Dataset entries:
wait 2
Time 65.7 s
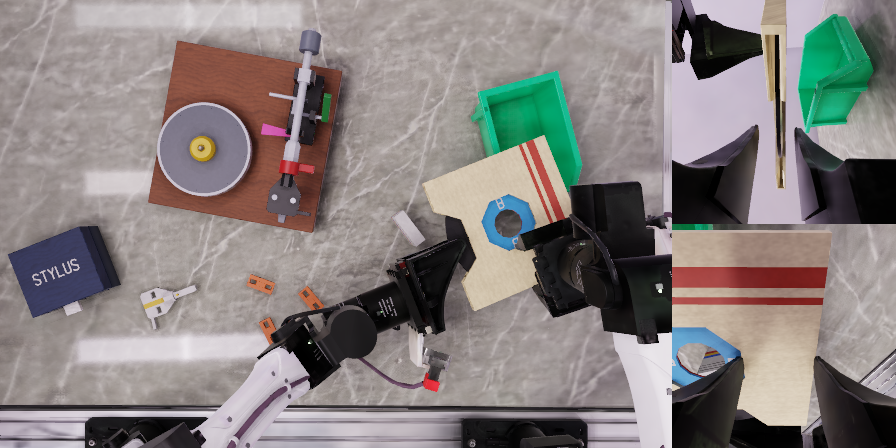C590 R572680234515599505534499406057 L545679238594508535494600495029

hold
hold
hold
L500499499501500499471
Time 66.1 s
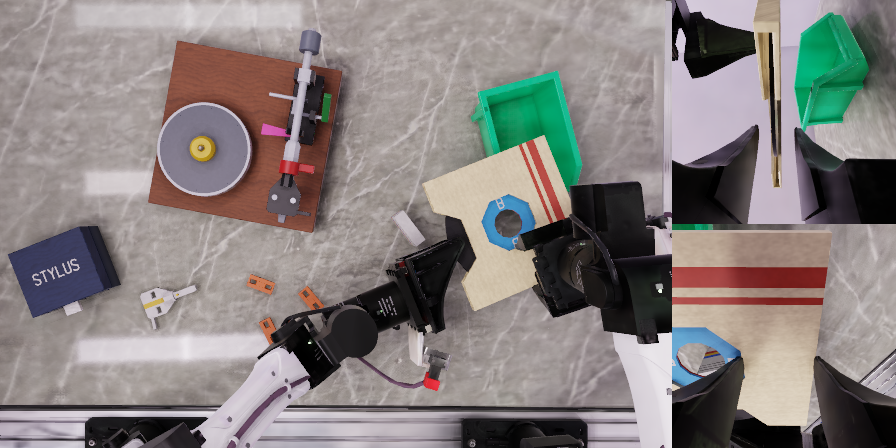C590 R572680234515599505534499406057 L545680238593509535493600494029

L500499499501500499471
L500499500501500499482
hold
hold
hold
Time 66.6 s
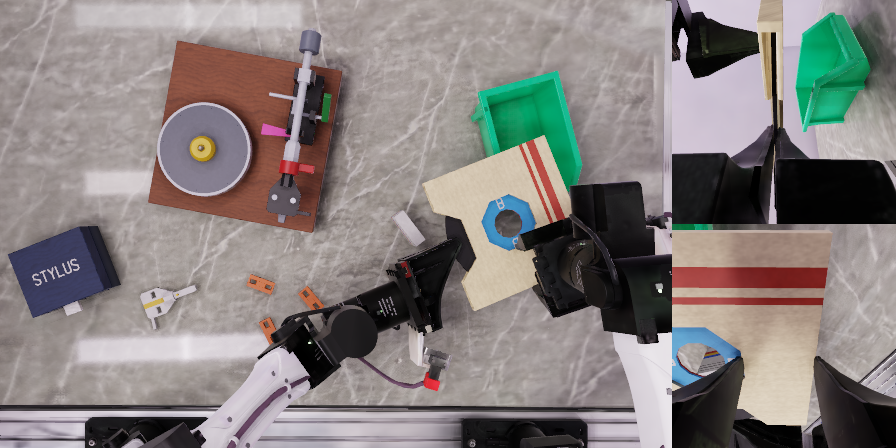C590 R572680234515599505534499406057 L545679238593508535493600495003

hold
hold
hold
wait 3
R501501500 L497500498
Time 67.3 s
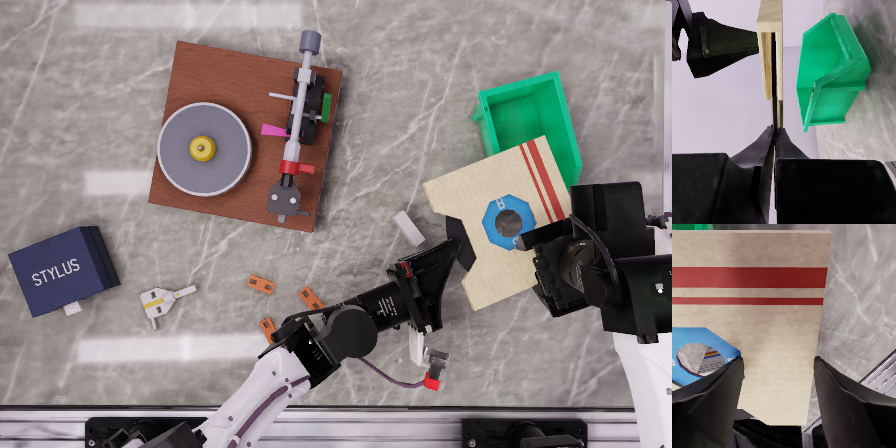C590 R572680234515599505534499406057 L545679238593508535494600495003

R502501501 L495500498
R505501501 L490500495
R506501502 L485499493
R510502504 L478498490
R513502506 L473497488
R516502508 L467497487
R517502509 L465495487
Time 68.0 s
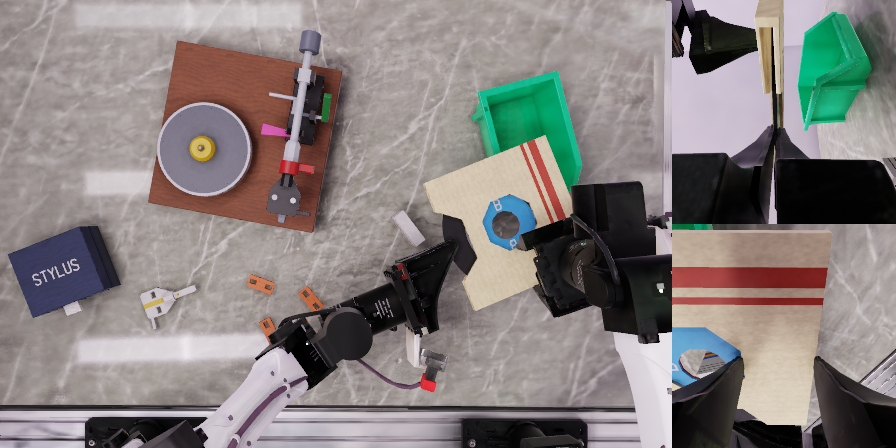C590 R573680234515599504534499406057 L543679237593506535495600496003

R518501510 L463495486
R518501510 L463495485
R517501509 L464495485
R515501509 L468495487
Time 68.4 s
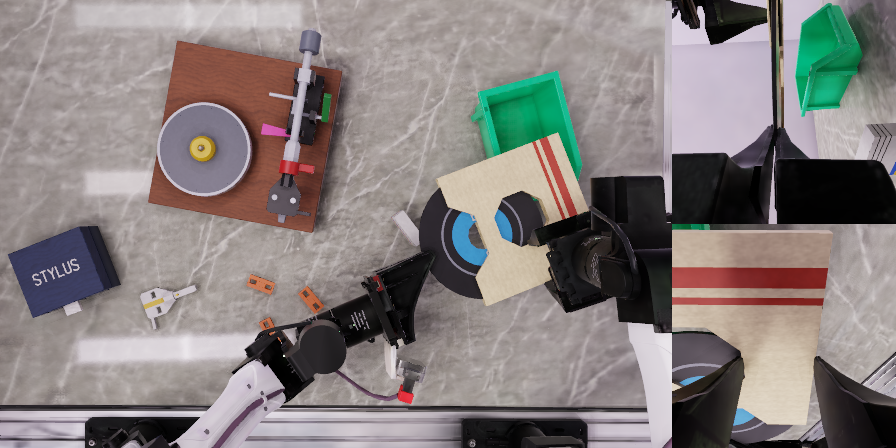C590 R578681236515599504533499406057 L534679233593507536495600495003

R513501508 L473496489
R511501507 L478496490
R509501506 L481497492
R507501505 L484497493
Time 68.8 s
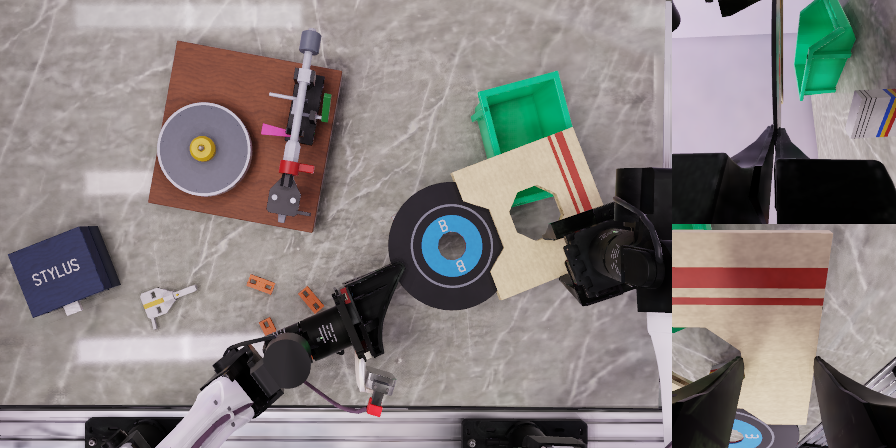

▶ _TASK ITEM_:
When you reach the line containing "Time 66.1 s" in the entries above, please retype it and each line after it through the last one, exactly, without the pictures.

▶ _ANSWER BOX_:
Time 66.1 s
C590 R572680234515599505534499406057 L545680238593509535493600494029

L500499499501500499471
L500499500501500499482
hold
hold
hold
Time 66.6 s
C590 R572680234515599505534499406057 L545679238593508535493600495003

hold
hold
hold
wait 3
R501501500 L497500498
Time 67.3 s
C590 R572680234515599505534499406057 L545679238593508535494600495003

R502501501 L495500498
R505501501 L490500495
R506501502 L485499493
R510502504 L478498490
R513502506 L473497488
R516502508 L467497487
R517502509 L465495487
Time 68.0 s
C590 R573680234515599504534499406057 L543679237593506535495600496003

R518501510 L463495486
R518501510 L463495485
R517501509 L464495485
R515501509 L468495487
Time 68.4 s
C590 R578681236515599504533499406057 L534679233593507536495600495003

R513501508 L473496489
R511501507 L478496490
R509501506 L481497492
R507501505 L484497493
Time 68.8 s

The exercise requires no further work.